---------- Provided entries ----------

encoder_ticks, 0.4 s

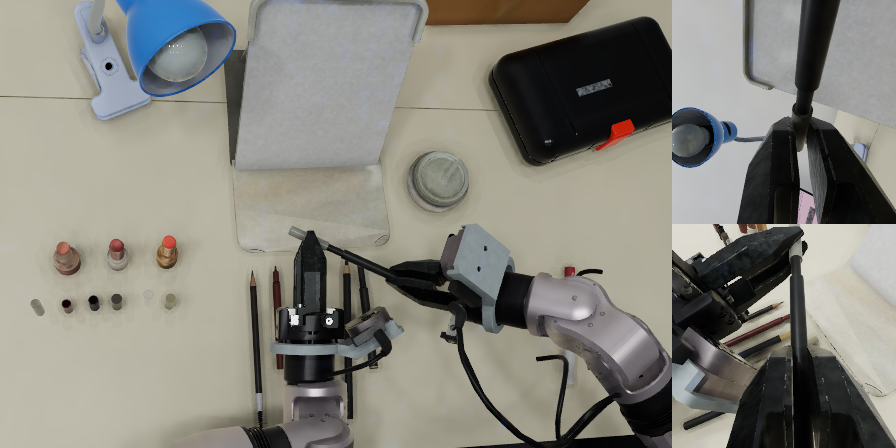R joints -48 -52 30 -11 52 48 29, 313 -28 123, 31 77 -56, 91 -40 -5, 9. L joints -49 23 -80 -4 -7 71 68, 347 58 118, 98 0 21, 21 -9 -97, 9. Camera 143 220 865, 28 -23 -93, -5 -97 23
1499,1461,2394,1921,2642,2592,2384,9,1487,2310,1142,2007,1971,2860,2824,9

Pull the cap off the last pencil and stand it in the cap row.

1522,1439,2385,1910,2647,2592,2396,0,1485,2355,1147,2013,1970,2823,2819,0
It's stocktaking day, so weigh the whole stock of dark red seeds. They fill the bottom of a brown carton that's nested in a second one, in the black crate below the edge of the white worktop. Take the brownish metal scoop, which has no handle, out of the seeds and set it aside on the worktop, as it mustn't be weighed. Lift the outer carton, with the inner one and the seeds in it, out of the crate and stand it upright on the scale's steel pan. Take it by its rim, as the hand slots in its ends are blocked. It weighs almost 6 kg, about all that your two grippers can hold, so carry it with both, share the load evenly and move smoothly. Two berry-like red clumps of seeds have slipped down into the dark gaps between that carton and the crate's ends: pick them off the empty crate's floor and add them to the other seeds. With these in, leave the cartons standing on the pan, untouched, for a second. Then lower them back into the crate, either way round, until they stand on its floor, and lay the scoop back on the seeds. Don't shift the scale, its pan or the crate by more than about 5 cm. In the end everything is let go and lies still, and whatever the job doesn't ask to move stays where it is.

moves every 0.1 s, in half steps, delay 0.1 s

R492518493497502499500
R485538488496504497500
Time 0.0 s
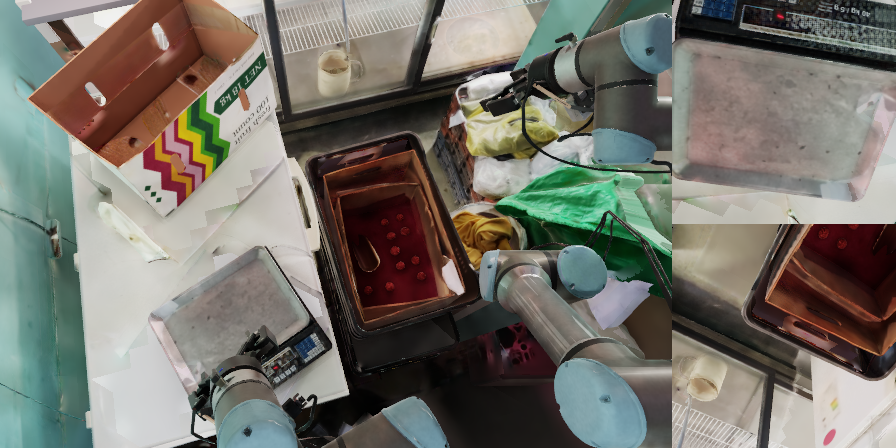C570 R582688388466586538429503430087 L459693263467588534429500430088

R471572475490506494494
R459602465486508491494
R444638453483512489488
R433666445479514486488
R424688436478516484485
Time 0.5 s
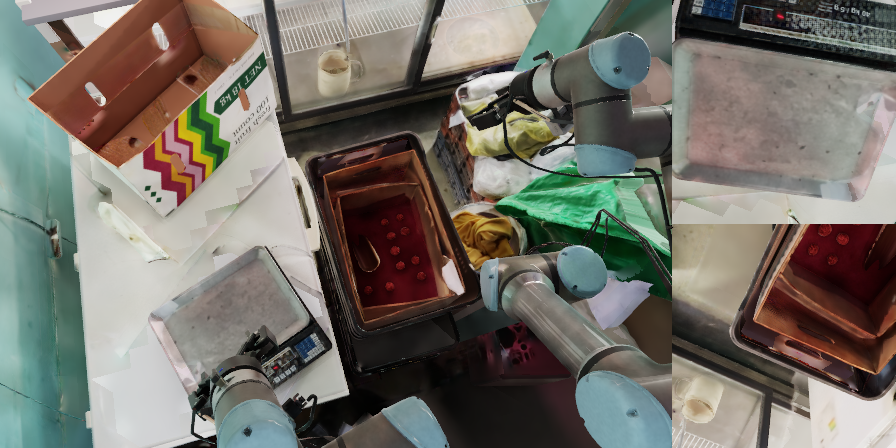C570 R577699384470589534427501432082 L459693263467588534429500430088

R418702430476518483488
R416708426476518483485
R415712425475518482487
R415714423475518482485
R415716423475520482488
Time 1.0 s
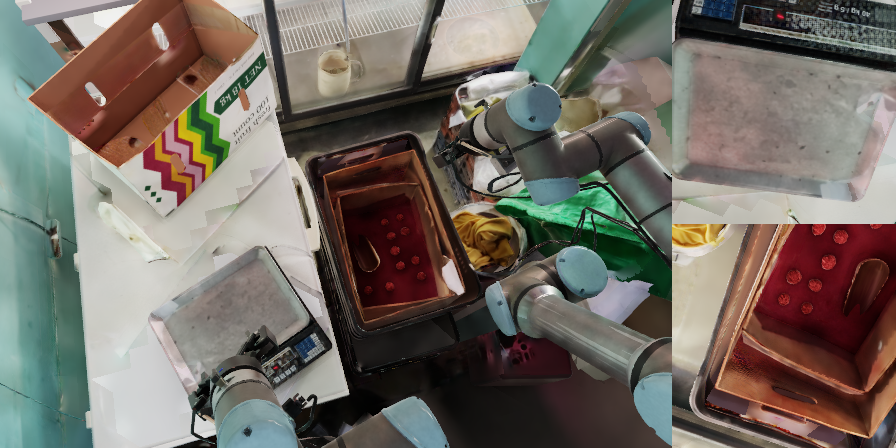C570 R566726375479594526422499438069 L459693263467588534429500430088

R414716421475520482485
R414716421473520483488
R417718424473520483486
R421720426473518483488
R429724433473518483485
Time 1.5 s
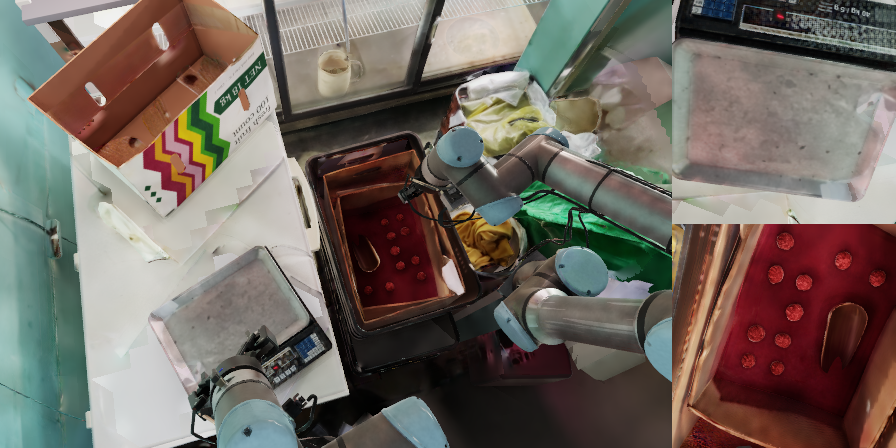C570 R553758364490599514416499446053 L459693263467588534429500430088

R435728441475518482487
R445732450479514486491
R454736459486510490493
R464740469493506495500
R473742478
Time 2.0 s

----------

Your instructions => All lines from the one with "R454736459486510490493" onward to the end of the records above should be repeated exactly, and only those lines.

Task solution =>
R454736459486510490493
R464740469493506495500
R473742478
Time 2.0 s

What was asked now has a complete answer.